Core would so completely turn his focus towards improvement that he’d nearly forget his biggest source of pride. “Actually, I almost forgot I got the MVP [award] because we didn’t win the LCS,” Core says, almost laughing. “I’m still glad that I got it.”

With his medals mostly buried in the back of his mind, he came into the Worlds bootcamp with both the goal of finding his role on the team and honing his individual play.


This is in part why CoreJJ played so much super server solo queue with Tactical, getting to challenger very quickly. “It was really good practice in terms of teamfighting,” he noted. “Super server is more spicy and there is a lot more random fights.”

“Right now, I’m playing on Korean solo queue,” Core added.
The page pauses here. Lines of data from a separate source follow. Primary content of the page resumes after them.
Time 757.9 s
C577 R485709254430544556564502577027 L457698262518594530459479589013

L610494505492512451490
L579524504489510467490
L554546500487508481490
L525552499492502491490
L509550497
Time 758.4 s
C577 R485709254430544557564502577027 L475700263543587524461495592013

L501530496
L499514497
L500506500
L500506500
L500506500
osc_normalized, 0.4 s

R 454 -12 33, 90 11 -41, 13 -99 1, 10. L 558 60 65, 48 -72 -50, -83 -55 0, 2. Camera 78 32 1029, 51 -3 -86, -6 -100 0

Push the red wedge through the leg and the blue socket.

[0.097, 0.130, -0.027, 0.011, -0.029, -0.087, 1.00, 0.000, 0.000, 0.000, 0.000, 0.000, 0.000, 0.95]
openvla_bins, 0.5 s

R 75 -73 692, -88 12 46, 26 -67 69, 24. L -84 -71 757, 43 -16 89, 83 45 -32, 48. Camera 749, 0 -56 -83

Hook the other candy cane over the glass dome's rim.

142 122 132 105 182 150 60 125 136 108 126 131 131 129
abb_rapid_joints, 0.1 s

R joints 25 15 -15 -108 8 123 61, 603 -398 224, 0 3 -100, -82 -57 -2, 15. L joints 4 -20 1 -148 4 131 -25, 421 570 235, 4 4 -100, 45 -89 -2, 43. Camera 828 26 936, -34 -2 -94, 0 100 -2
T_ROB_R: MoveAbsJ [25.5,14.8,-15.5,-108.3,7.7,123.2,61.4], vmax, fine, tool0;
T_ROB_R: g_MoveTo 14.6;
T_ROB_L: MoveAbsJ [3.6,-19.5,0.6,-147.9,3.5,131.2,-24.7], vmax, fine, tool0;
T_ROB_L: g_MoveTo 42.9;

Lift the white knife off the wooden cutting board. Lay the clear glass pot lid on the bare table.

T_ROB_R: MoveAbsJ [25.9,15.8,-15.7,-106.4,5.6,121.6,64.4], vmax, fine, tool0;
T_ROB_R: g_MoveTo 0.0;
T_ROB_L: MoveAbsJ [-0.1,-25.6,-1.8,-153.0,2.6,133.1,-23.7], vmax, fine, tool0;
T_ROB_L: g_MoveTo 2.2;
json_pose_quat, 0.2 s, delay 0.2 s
He switched servers in order to find tougher opponents and an even better practice environment. “I just wanted to play [on the] more balanced server. I know many pro players in China, in Korea, play on the Korean server. Whenever I play with Tactical in [the] super server, it doesn’t feel super amazing in terms of bot lane.”
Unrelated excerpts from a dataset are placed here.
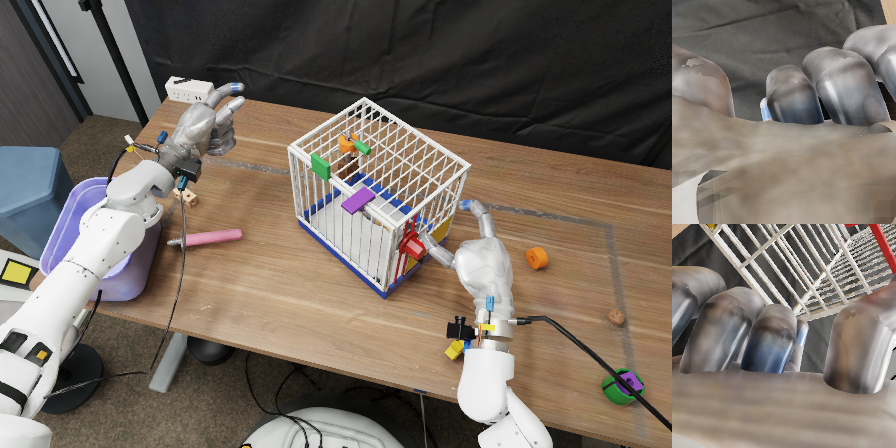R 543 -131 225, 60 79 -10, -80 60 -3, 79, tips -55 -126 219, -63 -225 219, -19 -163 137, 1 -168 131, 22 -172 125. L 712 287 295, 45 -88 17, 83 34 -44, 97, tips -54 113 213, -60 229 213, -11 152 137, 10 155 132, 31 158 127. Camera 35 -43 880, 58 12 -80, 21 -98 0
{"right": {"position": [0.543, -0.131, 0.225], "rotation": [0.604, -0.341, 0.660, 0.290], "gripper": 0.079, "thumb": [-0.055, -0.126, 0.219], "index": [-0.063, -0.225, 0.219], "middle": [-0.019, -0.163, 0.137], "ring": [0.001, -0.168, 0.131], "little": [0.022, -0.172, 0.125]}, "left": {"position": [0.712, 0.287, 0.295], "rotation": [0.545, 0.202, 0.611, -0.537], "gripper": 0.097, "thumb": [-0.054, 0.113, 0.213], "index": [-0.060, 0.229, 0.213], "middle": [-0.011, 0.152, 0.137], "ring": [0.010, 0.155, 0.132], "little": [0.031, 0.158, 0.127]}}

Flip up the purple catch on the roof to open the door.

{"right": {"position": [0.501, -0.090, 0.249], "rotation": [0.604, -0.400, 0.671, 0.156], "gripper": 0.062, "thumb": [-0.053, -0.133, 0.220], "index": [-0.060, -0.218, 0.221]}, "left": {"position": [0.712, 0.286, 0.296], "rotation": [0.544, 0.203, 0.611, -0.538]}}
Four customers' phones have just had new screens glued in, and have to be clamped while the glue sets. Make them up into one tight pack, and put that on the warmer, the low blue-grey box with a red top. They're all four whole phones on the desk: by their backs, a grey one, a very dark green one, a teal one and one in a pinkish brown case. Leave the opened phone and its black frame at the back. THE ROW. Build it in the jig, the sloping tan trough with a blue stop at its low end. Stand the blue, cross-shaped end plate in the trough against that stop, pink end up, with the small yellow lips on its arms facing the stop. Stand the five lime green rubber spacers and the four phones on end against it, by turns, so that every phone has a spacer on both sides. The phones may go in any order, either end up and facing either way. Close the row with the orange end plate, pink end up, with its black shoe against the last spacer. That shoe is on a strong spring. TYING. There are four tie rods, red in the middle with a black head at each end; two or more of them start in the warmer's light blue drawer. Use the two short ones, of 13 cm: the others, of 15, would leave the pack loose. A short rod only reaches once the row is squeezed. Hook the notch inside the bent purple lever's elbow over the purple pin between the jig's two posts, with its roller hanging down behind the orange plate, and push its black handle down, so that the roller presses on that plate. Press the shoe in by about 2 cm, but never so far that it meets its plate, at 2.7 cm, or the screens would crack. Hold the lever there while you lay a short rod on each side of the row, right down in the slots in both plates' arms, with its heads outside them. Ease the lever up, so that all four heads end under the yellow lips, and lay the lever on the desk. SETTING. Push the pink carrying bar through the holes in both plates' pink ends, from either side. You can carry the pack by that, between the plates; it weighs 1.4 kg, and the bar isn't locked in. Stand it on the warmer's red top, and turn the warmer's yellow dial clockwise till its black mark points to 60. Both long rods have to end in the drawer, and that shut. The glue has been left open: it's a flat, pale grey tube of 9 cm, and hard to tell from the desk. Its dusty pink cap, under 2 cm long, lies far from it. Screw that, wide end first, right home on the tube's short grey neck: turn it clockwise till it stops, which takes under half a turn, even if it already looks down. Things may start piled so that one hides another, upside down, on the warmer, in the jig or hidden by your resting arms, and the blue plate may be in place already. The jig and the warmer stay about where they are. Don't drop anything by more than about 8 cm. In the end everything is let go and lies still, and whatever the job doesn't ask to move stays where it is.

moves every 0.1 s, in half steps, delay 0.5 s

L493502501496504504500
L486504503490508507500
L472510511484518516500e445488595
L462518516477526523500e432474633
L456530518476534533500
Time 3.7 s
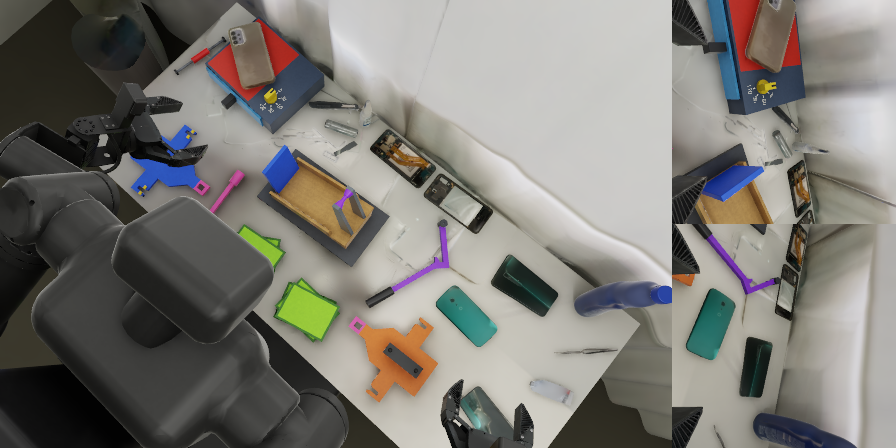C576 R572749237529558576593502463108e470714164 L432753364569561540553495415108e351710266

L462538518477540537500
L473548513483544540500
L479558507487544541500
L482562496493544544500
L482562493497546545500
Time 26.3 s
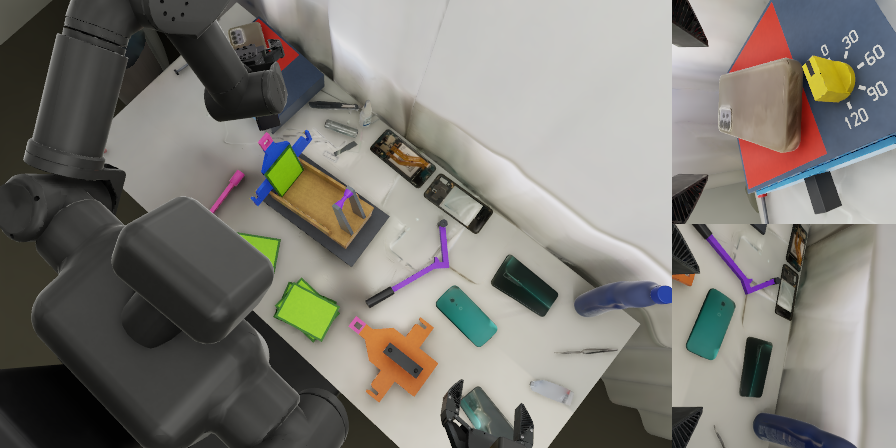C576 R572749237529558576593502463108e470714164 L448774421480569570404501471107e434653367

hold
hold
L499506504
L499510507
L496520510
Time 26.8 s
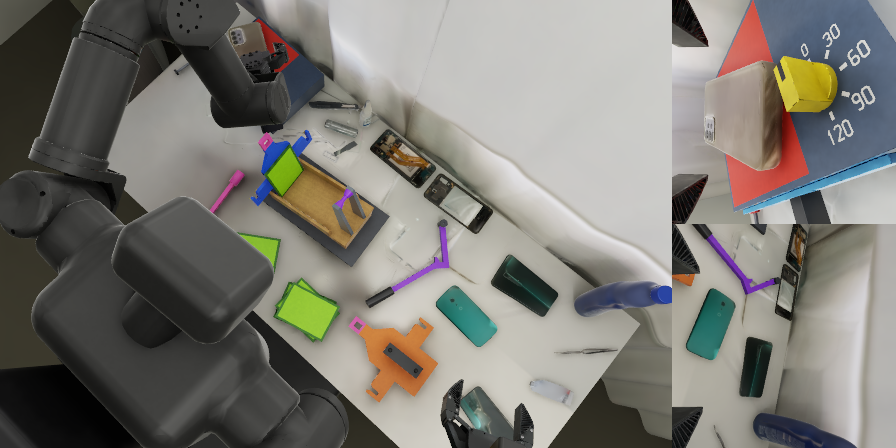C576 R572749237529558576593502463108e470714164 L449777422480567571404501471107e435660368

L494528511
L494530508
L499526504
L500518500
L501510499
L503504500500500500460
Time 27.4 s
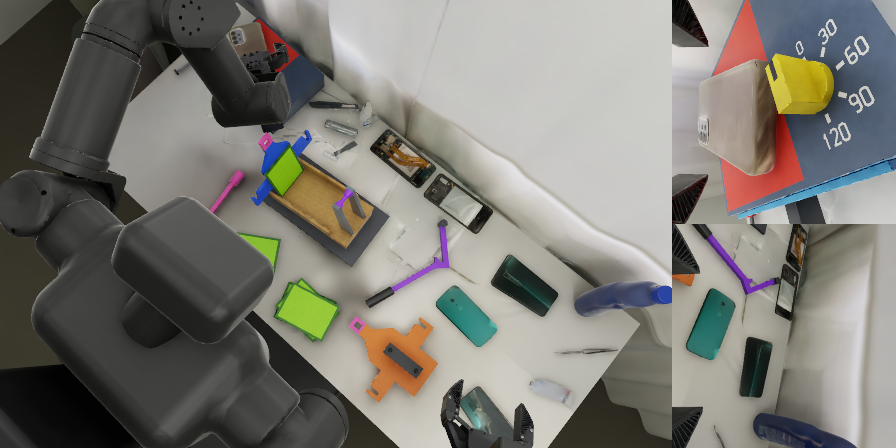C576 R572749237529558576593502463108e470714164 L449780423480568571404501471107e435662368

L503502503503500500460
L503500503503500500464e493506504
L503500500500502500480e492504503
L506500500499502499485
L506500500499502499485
Jensen said the same of the super server in our interview for Monster. “There’s literally too much fighting. It helps you individually a lot, as long as you don’t forget the macro part of the game. These games will make you forget it!”
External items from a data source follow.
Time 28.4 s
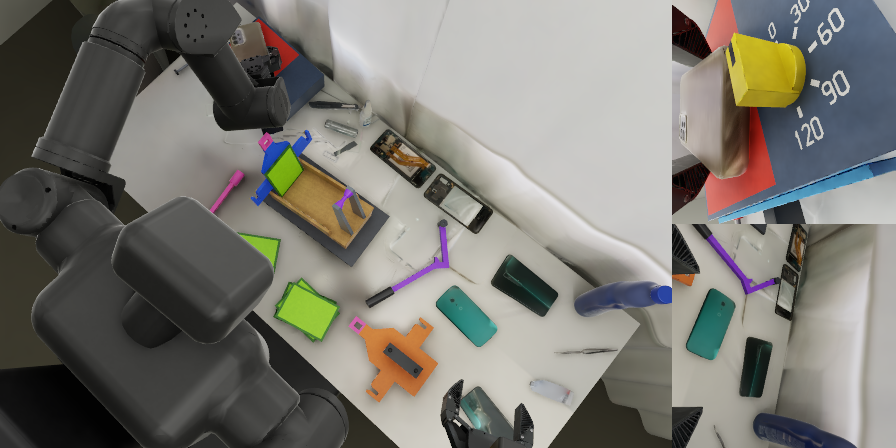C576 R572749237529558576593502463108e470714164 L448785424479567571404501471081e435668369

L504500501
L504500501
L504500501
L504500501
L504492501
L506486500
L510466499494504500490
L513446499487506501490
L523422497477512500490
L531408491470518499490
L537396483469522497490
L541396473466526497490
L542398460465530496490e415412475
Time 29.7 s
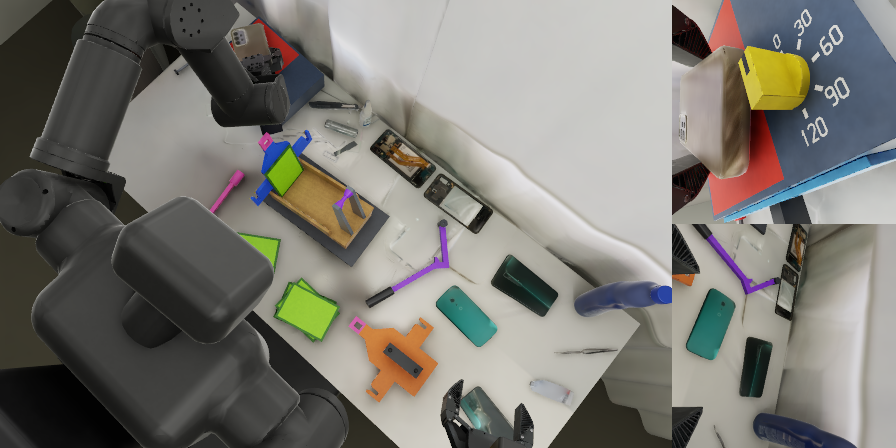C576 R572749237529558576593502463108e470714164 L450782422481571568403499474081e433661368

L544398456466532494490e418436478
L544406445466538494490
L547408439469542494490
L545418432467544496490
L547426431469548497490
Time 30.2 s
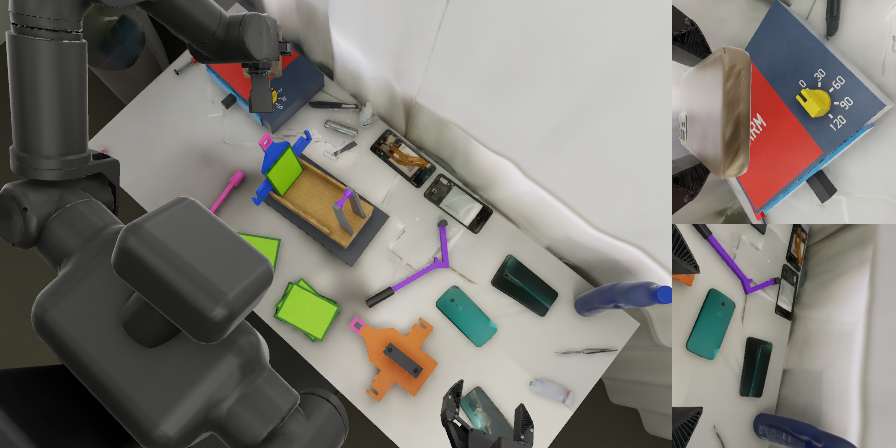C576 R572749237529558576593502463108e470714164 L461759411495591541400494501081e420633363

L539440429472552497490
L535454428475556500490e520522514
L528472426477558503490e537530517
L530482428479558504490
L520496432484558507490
CoreJJ’s practice panned out immediately in play-ins, where he’d returned to his MVP form. His Rakan engages were decisive and crucial in organizing the team during a fight. Similarly, he and Tactical made huge strides in lane and in map pressure - going from getting killed in lane against TSM to flashing forward and carrying fights in play-ins.


That success started with the failures that came in the LCS playoffs “It was a good time to learn,” CoreJJ said of the team’s losses in playoffs, “[to] start to build up our style, our game again. It helped [shape] how we’re gonna play.”

This is the natural cadence of competition - win and get complacent, lose and improve. It’s a cadence that CoreJJ knows very well, qualifying for Worlds through the Korean gauntlet three separate times. (Fun fact: Gen G qualified through gauntlet again this year after they lost against DRX partially due to an hours long pause.)


Those gauntlets are a big part of why CoreJJ doesn’t take any on-stage practice for granted, believing it best to get as much as possible. “Even [if] I won LCS, I’d want to play in Play-in stage to get higher and higher. If you had a choice to play in Play-in stage, you have to pick Play-in stage.”

The easy (and weird) solution seems to be losing in order to win, exploiting the low points of the cadence to hit the high point at the right time. The problem is, most competitors lose themselves to this cadence. If they lose too frequently and don’t adapt quickly enough, they miss their shot entirely - as seen with both Cloud9 and MAD Lions.

On the flip side, a huge windfall of wins can create a sense of pride, and the pride stymies growth, allowing other teams to study tape and catch up. This has happened a lot in the lead up to Worlds. In 2012 with Azubu Frost. In 2014 with Samsung Blue. And in 2017 when CoreJJ and Samsung beat Longzhu and SKT.

This is why, listening to CoreJJ speak, you can hear him make a conscious effort to kill his pride.

“I want to be like a new player,” Core said in another interview for Team Liquid, “like a rookie. I want to be like a rookie.”

“When we are playing a game, there might be some plays my bot laner does that I didn’t even think of.” This quote comes from an interview with Ashley Kang. “And when these plays happen, I tell myself, “Yeah, this is exactly why I stopped being a bot laner.”

“Every Worlds team was good in their region. It doesn’t mean you’re good in Worlds,” he says now, in this interview.

Core doesn’t kill his pride in order to create a false modesty. He’s not dragging himself or teammates as a way to look humble. When it comes time to play, his confidence is unshakeable.


Like most Worlds-caliber players, CoreJJ sees an unbeatable apex sitting in wait inside him. He rids off himself that pride as a way to push past the seesawing cadence of victory and loss that so many players get swept up in. He kills the pride to try and bring his team to that point no analyst and few fans believe they can reach.

“I believe Worlds is meaningless unless you win it all,” he tells Ashley Kang after play-ins. “I want to keep grinding until I win Worlds. And that’s what I want to show the fans.”